L’Occidente si scopre vulnerabile. L’Occidente è chiamato a vivere, senza possibilità di rimandare oltre, i principi dell’ecologia integrale di Papa Francesco, per noi fondamenti del messaggio evangelico: il nostro Pianeta da vivere come Casa comune; la fratellanza come dimensione irrinunciabile su cui costruire le relazioni umane, sia nel contesto locale, sia nella comunione con i Paesi poveri, con le famiglie disagiate; il Lavoro come strumento di crescita umana e sociale; lo sviluppo economico come fortemente intrecciato allo sviluppo umano, sociale e ambientale. 

 

Mai come oggi sarà fondamentale riconoscere il ruolo degli Enti sovranazionali e multilaterali come l’ONU, l’OMS, l’Unione Europea, che devono essere chiamati a nuove responsabilità e a una forte legittimazione da parte degli Stati, a svolgere un ruolo di confronto, compensazione, sviluppo e tutela. 

 

Una emergenza sanitaria come quella che stiamo vivendo, che sta diventando crisi economica e sociale, e che dunque in quanto tale rischierà anche di creare forti problemi di tenuta democratica, segnerà un “punto zero” nel quale le diverse istituzioni e i diversi soggetti che hanno responsabilità politica, sociale e culturale, devono saper ristabilire le priorità che servono a garantire in primis la dignità umana, il rispetto della vita umana, la qualità del vivere sociale e civile.

 

Ci aspetta un tempo difficile. Molto è oggi poco prevedibile. Quale comunità sapremo ricostruire quando l’emergenza sanitaria sarà passata? Sapremo ricostruire fiducia per contrastare la paura sociale che stiamo vivendo? Sapremo restituire gratitudine e contenere il cinismo del “purché io mi riesca a salvare”?

 

Non vogliamo cadere in facili ottimismi, ma vogliamo ancorarci a qualcosa di fondamentale che chiamiamo Speranza e Solidarietà, come ricordava qualche mese fa Enzo Bianchi in un suo articolo che credo oggi possa ispirarci ed accompagnarci:

 

La sapienza afferma: “Impara a contare i tuoi giorni e il tuo cuore discernerà la sapienza”. Sì, ci è chiesto di contare i giorni, cercando di rispondere alla prima domanda presente nel grande codice della Bibbia: “O terrestre, dove sei?”. Dove sei nel tuo cammino di umanizzazione, dove sei nel rapporto con gli altri, dove ti collochi nella società umana? Il solo fatto di essere vivi è una benedizione, è ciò di cui essere grati al mondo, perché la cosa più importante nella vita è la vita stessa. (…) sappiamo dare finalmente alla fraternità il suo ruolo decisivo, in modo che libertà e uguaglianza possano, grazie a un tale fondamento, essere davvero instaurate nella società?
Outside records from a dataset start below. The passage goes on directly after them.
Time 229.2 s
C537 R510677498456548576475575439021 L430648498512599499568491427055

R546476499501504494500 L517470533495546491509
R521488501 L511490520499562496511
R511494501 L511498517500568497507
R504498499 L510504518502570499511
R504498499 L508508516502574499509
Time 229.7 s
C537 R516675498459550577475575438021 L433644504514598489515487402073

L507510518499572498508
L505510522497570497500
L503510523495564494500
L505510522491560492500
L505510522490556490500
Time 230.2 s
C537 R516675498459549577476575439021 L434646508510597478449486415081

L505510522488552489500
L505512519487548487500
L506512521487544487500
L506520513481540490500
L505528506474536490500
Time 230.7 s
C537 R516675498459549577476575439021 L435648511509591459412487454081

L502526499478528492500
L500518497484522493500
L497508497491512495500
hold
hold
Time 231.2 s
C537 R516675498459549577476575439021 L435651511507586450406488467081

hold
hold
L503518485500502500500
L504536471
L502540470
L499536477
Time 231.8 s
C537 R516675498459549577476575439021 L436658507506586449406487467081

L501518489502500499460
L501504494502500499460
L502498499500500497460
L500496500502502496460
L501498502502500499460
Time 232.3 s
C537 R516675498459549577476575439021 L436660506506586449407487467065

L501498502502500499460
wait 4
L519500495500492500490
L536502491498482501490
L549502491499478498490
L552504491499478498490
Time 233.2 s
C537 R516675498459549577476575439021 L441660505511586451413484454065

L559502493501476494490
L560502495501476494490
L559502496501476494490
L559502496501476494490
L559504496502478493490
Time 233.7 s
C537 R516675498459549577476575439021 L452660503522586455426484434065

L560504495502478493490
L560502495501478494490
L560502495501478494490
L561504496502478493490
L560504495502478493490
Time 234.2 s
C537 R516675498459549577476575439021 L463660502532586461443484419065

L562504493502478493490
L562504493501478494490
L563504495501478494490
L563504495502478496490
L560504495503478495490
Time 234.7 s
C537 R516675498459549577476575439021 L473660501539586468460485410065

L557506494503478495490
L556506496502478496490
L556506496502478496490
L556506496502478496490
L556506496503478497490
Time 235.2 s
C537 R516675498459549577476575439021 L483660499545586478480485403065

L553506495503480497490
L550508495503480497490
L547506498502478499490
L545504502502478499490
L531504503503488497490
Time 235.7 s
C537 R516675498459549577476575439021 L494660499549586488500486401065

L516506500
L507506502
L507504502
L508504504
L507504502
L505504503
Rinasca la solidarietà tra tutti noi appartenenti all’unica umanità, una solidarietà tra generazioni e tra popolazioni diverse. Così sapremo impegnarci per affrontare a livello globale i problemi che opprimono l’umanità: cambiamenti climatici, guerre, migrazioni, violazioni dei diritti umani… Si tratta di sperare contro ogni speranza: ma si può sperare solo “insieme”, mai da soli, mai senza l’altro.